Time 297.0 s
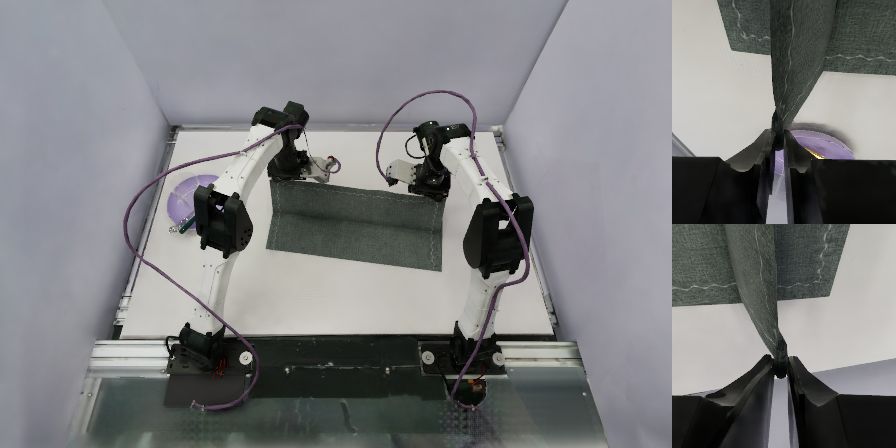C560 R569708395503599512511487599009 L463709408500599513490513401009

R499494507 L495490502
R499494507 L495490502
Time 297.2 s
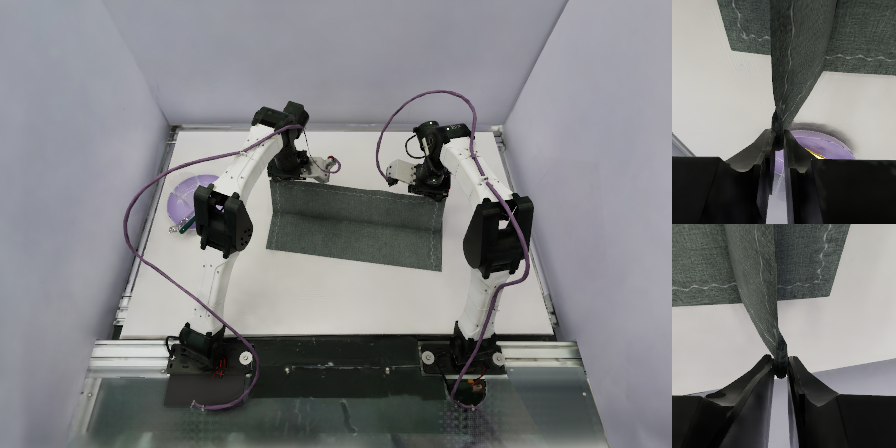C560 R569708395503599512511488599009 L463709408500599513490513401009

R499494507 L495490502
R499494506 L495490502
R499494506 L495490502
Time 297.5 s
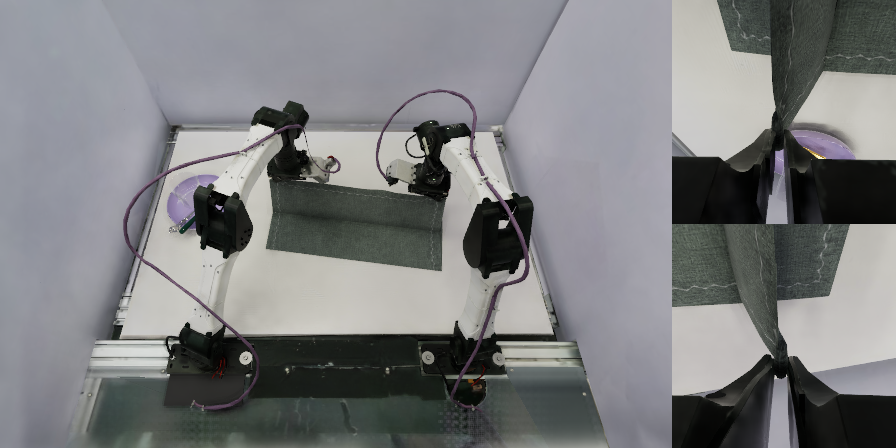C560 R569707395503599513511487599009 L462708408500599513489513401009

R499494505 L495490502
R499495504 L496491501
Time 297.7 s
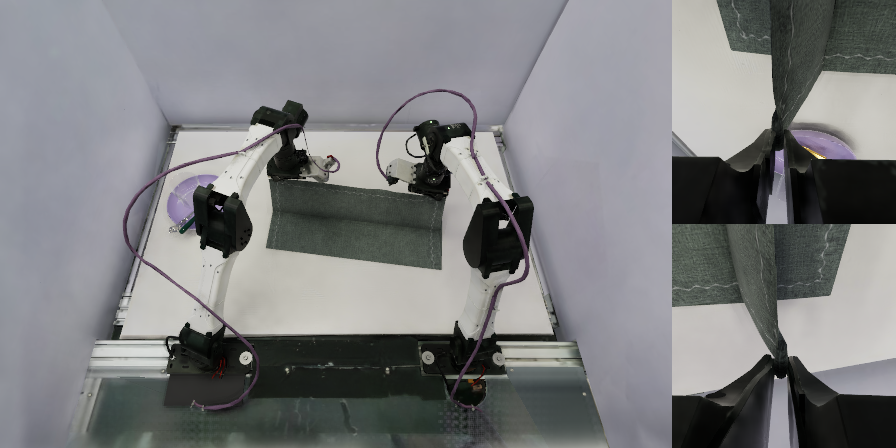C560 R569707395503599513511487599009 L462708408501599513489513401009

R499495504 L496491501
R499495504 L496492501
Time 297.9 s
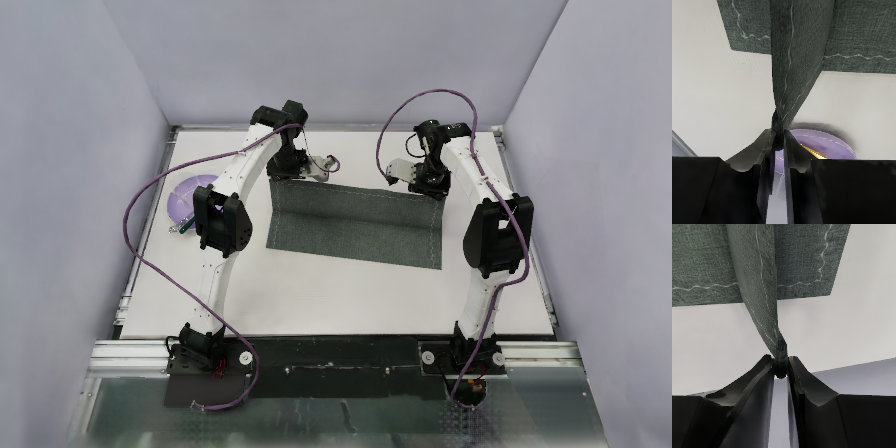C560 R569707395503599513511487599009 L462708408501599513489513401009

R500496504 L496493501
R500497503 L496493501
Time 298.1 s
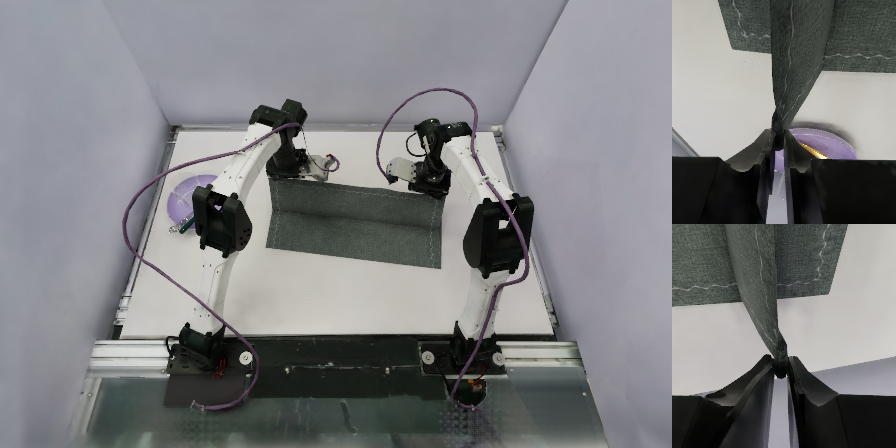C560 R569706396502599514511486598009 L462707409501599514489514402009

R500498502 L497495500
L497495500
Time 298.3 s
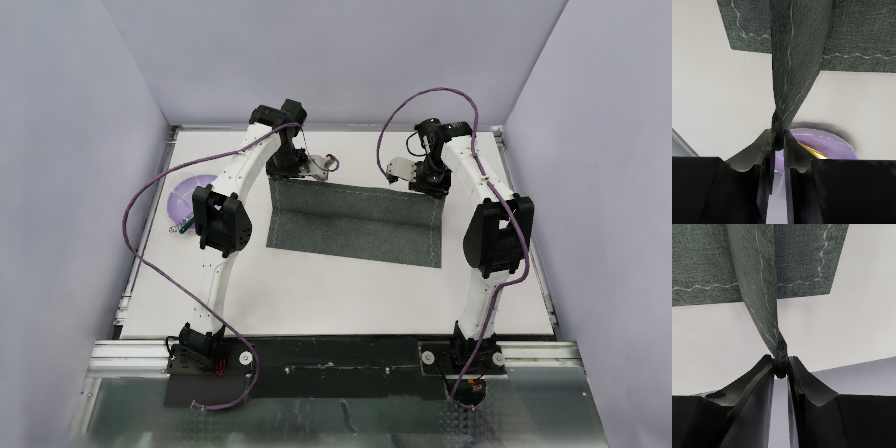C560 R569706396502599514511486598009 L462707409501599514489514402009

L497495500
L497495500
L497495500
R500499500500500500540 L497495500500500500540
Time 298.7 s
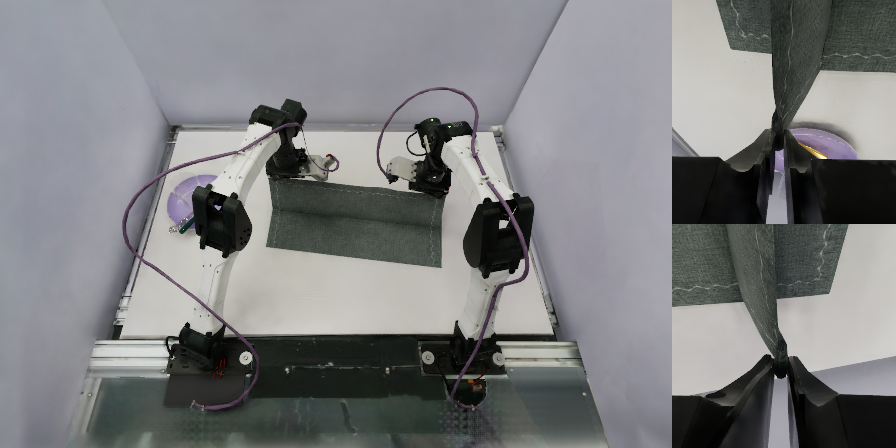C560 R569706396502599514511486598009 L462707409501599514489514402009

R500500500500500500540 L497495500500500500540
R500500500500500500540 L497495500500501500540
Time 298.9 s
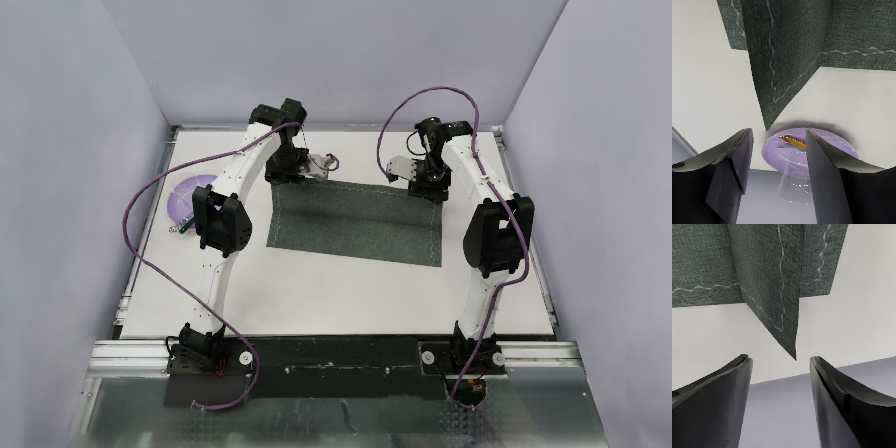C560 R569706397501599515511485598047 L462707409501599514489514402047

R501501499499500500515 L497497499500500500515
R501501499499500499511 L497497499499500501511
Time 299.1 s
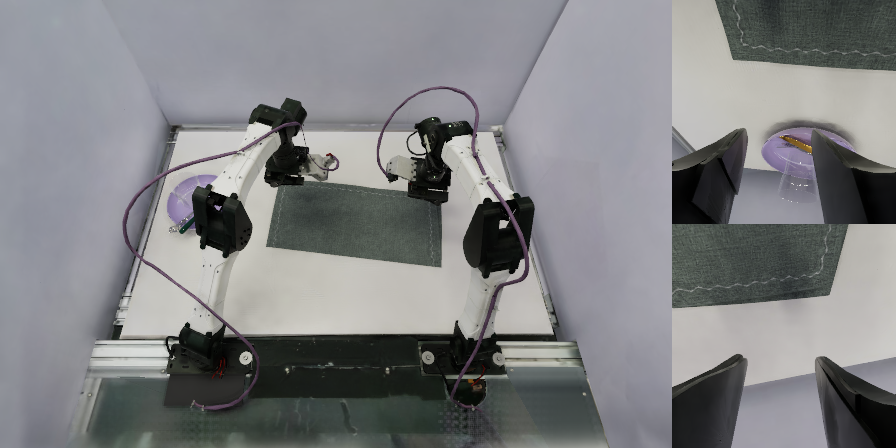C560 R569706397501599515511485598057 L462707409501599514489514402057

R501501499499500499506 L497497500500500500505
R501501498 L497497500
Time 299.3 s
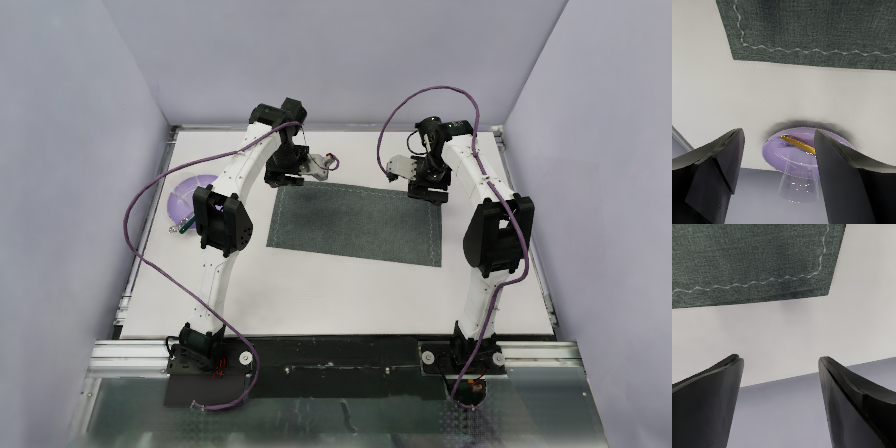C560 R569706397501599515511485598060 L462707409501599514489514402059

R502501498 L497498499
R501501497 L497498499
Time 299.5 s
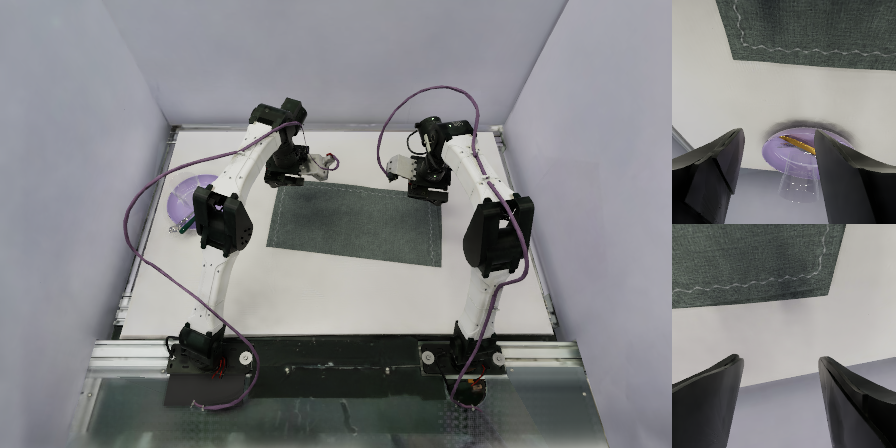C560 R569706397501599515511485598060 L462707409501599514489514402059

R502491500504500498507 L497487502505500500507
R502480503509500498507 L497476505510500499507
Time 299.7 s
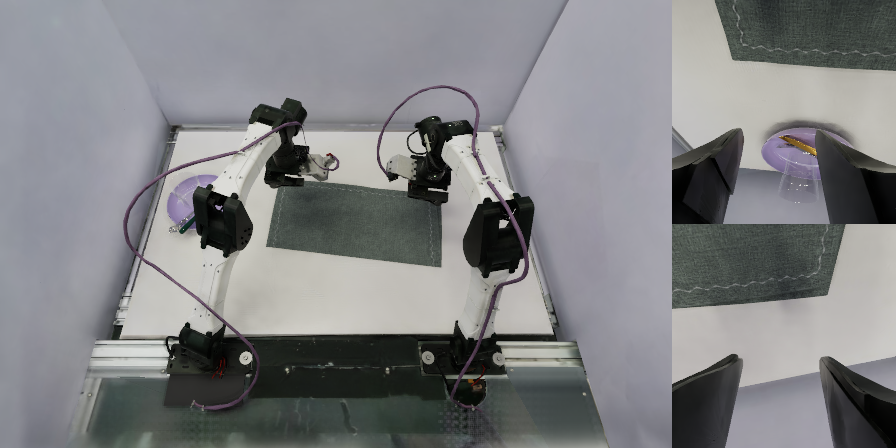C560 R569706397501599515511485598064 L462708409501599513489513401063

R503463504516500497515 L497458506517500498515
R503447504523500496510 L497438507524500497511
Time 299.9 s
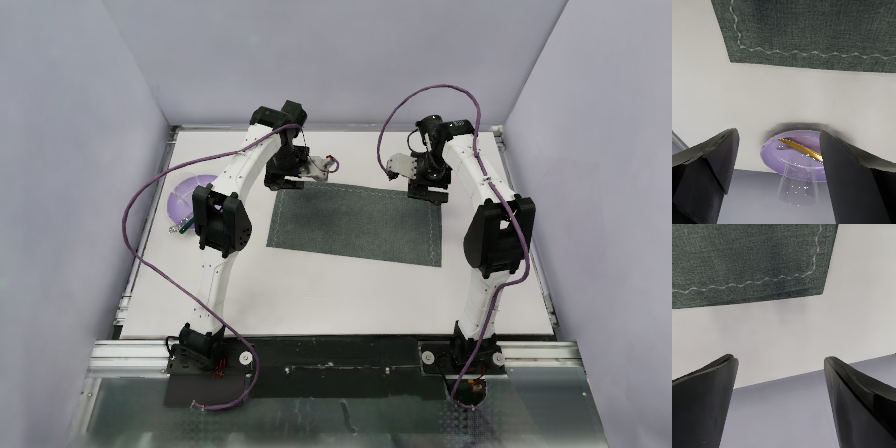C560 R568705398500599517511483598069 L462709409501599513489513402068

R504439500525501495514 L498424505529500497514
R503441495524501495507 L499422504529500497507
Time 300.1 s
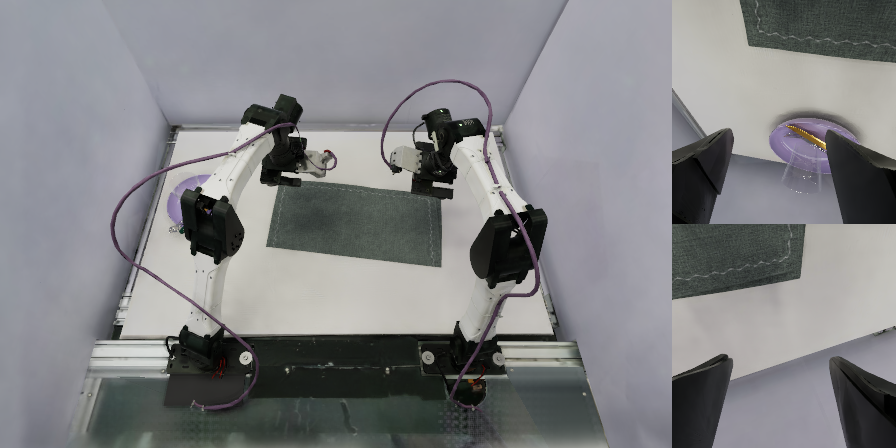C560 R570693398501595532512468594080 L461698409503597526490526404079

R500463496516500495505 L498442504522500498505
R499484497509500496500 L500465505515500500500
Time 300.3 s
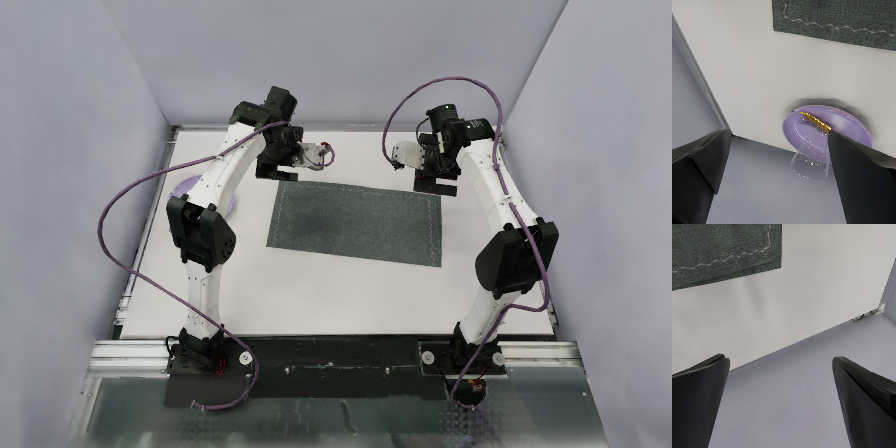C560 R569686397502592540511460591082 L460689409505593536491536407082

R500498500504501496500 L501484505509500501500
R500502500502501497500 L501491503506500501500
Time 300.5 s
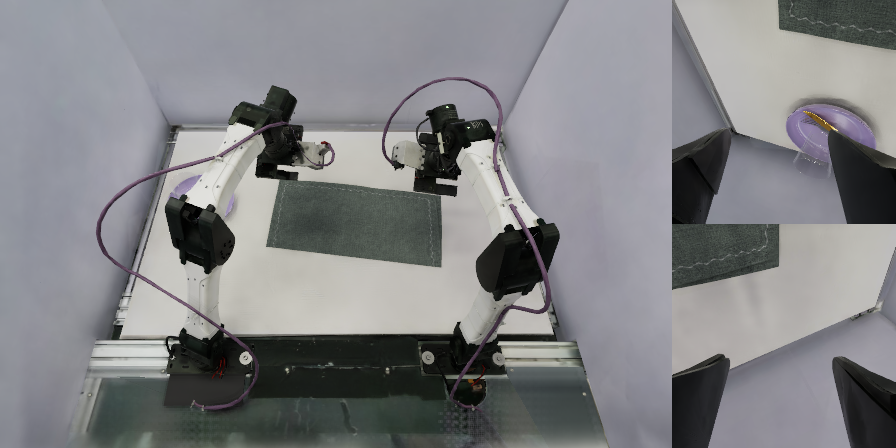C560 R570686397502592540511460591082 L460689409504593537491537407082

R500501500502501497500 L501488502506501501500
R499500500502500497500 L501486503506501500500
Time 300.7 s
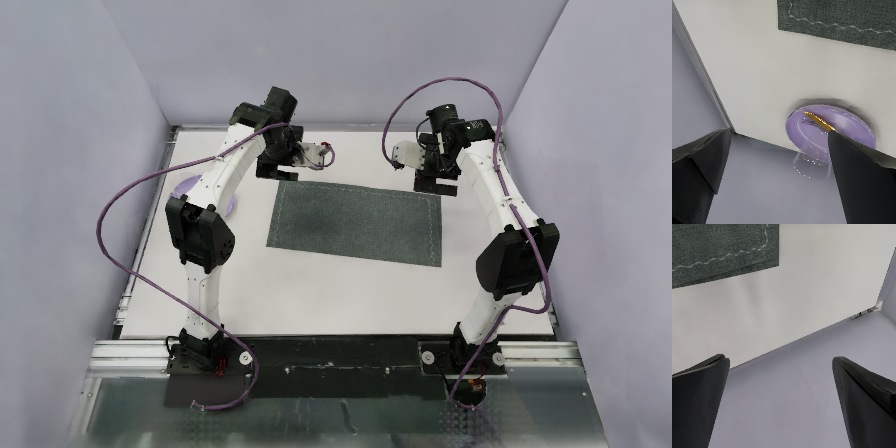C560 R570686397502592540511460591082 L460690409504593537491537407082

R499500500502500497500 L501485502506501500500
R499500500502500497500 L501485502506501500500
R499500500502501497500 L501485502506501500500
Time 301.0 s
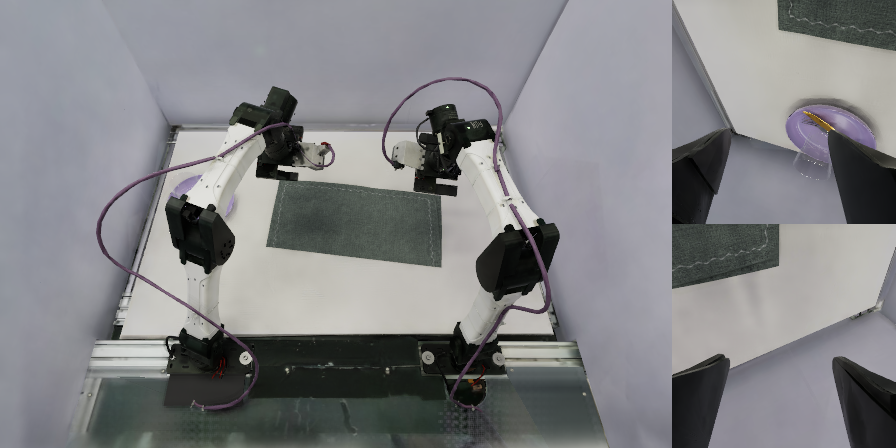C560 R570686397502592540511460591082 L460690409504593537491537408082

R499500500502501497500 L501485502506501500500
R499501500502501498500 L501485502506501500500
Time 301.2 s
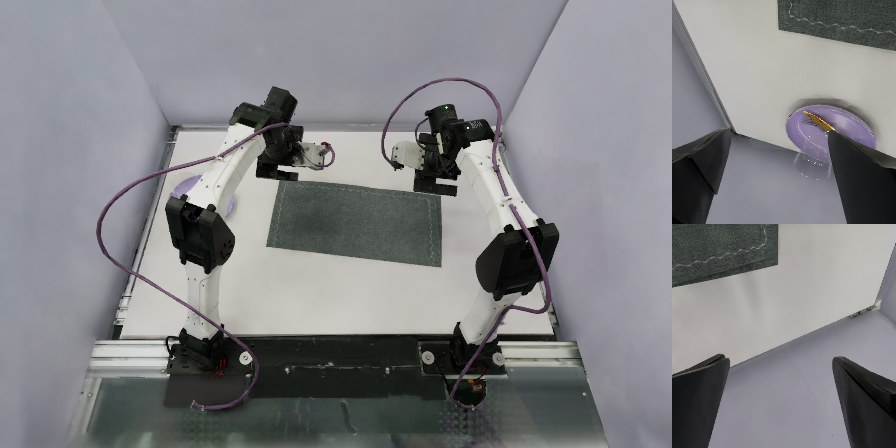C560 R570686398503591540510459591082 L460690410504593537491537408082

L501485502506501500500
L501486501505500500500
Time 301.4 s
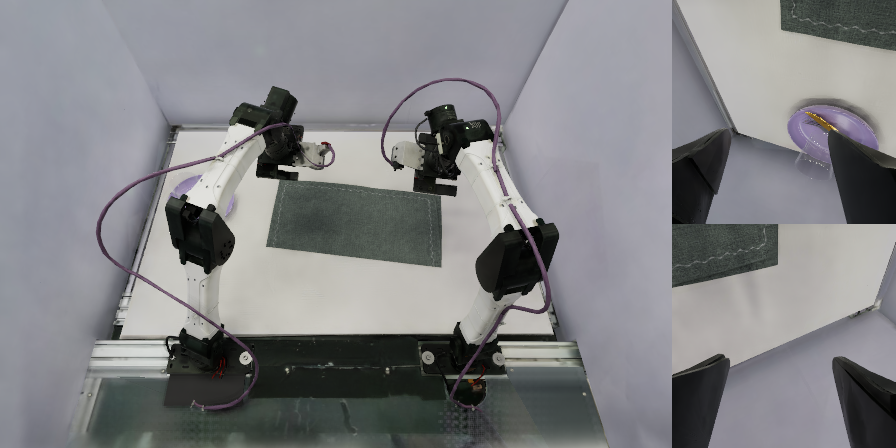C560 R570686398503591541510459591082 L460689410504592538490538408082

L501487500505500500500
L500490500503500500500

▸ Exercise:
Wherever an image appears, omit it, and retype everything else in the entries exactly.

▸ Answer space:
Time 297.0 s
C560 R569708395503599512511487599009 L463709408500599513490513401009

R499494507 L495490502
R499494507 L495490502
Time 297.2 s
C560 R569708395503599512511488599009 L463709408500599513490513401009

R499494507 L495490502
R499494506 L495490502
R499494506 L495490502
Time 297.5 s
C560 R569707395503599513511487599009 L462708408500599513489513401009

R499494505 L495490502
R499495504 L496491501
Time 297.7 s
C560 R569707395503599513511487599009 L462708408501599513489513401009

R499495504 L496491501
R499495504 L496492501
Time 297.9 s
C560 R569707395503599513511487599009 L462708408501599513489513401009

R500496504 L496493501
R500497503 L496493501
Time 298.1 s
C560 R569706396502599514511486598009 L462707409501599514489514402009

R500498502 L497495500
L497495500
Time 298.3 s
C560 R569706396502599514511486598009 L462707409501599514489514402009

L497495500
L497495500
L497495500
R500499500500500500540 L497495500500500500540
Time 298.7 s
C560 R569706396502599514511486598009 L462707409501599514489514402009

R500500500500500500540 L497495500500500500540
R500500500500500500540 L497495500500501500540
Time 298.9 s
C560 R569706397501599515511485598047 L462707409501599514489514402047

R501501499499500500515 L497497499500500500515
R501501499499500499511 L497497499499500501511
Time 299.1 s
C560 R569706397501599515511485598057 L462707409501599514489514402057

R501501499499500499506 L497497500500500500505
R501501498 L497497500
Time 299.3 s
C560 R569706397501599515511485598060 L462707409501599514489514402059

R502501498 L497498499
R501501497 L497498499
Time 299.5 s
C560 R569706397501599515511485598060 L462707409501599514489514402059

R502491500504500498507 L497487502505500500507
R502480503509500498507 L497476505510500499507
Time 299.7 s
C560 R569706397501599515511485598064 L462708409501599513489513401063

R503463504516500497515 L497458506517500498515
R503447504523500496510 L497438507524500497511
Time 299.9 s
C560 R568705398500599517511483598069 L462709409501599513489513402068

R504439500525501495514 L498424505529500497514
R503441495524501495507 L499422504529500497507
Time 300.1 s
C560 R570693398501595532512468594080 L461698409503597526490526404079

R500463496516500495505 L498442504522500498505
R499484497509500496500 L500465505515500500500
Time 300.3 s
C560 R569686397502592540511460591082 L460689409505593536491536407082

R500498500504501496500 L501484505509500501500
R500502500502501497500 L501491503506500501500
Time 300.5 s
C560 R570686397502592540511460591082 L460689409504593537491537407082

R500501500502501497500 L501488502506501501500
R499500500502500497500 L501486503506501500500
Time 300.7 s
C560 R570686397502592540511460591082 L460690409504593537491537407082

R499500500502500497500 L501485502506501500500
R499500500502500497500 L501485502506501500500
R499500500502501497500 L501485502506501500500
Time 301.0 s
C560 R570686397502592540511460591082 L460690409504593537491537408082

R499500500502501497500 L501485502506501500500
R499501500502501498500 L501485502506501500500
Time 301.2 s
C560 R570686398503591540510459591082 L460690410504593537491537408082

L501485502506501500500
L501486501505500500500
Time 301.4 s
C560 R570686398503591541510459591082 L460689410504592538490538408082

L501487500505500500500
L500490500503500500500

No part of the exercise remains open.